Strict notification requirements by Customs Authority to Trademark Proprietors are imposed under governing IP laws. When Customs Authority suspects that certain imported or exported articles may infringe a registered trademark, the Customs must notify the Trademark Proprietor accordingly. The notice may be an oral notice or by text, telephone, email or fax. After receiving the notification, the Trademark Proprietor has the opportunity to inspect the goods onsite but it must do so within the prescribed times - within 4 hours for goods exported by air freight, and within 24 hours for goods imported or exported by sea freight and goods imported by air freight. In reality, such prescribed timeframes are short and often put Trademark Proprietors under significant pressure to attend in time.

 

But in comparison, where the authorities seized the goods pursuant to Non-IP Laws, the trademark proprietors do not face the same time constraint when asked to provide assessment assistance.
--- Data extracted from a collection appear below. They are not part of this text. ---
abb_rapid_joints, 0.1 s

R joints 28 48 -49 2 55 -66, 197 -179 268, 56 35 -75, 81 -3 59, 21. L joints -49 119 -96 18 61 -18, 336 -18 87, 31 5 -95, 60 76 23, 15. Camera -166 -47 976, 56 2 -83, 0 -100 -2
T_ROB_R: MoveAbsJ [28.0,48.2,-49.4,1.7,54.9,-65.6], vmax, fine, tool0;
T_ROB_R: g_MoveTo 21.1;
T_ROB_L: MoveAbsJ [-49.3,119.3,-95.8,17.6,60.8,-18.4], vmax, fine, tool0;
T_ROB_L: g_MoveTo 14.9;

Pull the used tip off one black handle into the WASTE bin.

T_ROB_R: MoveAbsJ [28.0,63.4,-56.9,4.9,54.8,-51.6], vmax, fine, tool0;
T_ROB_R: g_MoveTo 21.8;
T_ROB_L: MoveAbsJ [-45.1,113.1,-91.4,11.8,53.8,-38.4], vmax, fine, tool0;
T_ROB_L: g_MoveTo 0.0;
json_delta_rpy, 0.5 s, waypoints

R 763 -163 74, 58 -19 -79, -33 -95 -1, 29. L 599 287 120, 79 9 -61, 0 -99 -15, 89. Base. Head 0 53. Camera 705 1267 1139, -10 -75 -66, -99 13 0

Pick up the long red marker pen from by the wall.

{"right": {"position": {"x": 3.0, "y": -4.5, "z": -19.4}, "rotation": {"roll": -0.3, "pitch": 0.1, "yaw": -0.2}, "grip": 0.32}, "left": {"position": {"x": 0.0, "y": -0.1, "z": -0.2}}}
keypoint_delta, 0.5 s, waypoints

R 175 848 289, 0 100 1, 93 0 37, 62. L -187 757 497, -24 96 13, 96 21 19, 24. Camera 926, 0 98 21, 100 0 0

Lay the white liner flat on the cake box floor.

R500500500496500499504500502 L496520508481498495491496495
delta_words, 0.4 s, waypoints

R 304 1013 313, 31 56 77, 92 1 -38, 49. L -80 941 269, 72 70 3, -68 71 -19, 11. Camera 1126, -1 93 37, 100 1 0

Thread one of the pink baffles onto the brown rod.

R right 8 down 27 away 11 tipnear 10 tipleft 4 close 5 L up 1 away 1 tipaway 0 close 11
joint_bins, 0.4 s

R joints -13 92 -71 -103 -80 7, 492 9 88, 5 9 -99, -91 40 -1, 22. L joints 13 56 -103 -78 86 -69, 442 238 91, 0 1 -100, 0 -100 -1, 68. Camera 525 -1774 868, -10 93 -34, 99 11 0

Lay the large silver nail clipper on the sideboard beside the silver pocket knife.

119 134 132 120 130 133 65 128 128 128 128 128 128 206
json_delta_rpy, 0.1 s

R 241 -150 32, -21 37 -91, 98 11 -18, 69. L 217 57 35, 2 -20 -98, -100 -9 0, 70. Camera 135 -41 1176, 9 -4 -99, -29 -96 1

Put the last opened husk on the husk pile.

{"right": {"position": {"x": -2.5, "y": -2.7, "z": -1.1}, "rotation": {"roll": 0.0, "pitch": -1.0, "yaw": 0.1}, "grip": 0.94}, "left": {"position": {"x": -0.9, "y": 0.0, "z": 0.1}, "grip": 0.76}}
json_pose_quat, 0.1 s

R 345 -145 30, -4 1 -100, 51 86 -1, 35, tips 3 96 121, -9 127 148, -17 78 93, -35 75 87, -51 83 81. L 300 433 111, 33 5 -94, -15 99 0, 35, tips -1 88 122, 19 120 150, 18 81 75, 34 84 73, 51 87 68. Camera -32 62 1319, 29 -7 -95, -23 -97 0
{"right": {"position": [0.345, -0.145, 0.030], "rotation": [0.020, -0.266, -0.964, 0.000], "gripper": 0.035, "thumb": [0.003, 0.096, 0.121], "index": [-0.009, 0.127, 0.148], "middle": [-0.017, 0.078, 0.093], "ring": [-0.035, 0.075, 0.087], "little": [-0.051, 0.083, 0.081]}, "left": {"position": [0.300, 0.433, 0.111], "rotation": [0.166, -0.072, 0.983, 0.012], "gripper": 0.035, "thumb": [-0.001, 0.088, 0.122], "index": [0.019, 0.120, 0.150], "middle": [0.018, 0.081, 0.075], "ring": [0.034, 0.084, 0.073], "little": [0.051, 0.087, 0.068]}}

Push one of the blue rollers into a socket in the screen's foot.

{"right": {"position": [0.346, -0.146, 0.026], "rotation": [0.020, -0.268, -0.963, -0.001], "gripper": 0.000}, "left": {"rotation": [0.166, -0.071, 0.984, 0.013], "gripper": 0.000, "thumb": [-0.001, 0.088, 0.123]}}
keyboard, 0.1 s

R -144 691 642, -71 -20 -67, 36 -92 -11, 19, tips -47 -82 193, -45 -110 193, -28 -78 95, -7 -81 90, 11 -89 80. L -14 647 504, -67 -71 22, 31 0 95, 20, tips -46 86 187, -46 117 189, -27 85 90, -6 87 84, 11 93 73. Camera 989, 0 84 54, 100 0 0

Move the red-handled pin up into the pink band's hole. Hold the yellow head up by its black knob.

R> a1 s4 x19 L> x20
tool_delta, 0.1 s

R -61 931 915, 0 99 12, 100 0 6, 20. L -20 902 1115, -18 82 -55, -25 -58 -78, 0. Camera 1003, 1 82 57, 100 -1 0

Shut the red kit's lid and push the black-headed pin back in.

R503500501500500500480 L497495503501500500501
This approach is therefore operationally more flexible and also preferred by international companies who could then plan to appoint and send overseas team to Taiwan to authenticate the seized counterfeit goods.

 

STEP 3: Destruction of the counterfeit goods

 

Following successful seizure and identification of counterfeit goods, the enforcement agency is able to destroy the confirmed counterfeit goods. In many cases similar to the Case Study, the Kaohsiung City Government had on various occasions destroyed the seized cigarettes based on The Tobacco and Alcohol Administration Act.

 

2. The Necessity to Register Trademarks at Main Transshipment Sites

 

When deciding on the global trademark registration strategy, Trademark Proprietors or Brand Owners are often inclined to evaluate the marketability of the product in the country under consideration.

 

Yet from the viewpoint of combating counterfeit products, trademark registration in countries where transshipments are necessary, is just as important as trademark registration in countries where the products will be marketed. This is especially true for countries that enable law enforcement agencies to exercise certain enforcement actions based on the registered status of the trademark. Therefore, Proprietors are highly recommended to register trademarks even in countries that act as transshipment points where the product may not be marketed, for the purpose of legally enabling Customs seizures at that transshipment point, such as Taiwan in this instance. These registrations will practically complement and enhance the effectiveness of a global anti-counterfeiting strategy.

 

In summary, combating counterfeiting presents as an ongoing challenge for enterprises because of the ever-evolving nature of counterfeiting techniques and the many deliberately disguised operations involved. However, both IP- and Non-IP laws come to the Proprietors' aid for the protection of their registered trademarks. As illustrated above, especially where seizure operations are required, the expertise and readiness of the legal counsel engaged by the enterprise will greatly increase the likelihood of success against these illegal counterfeiting activities.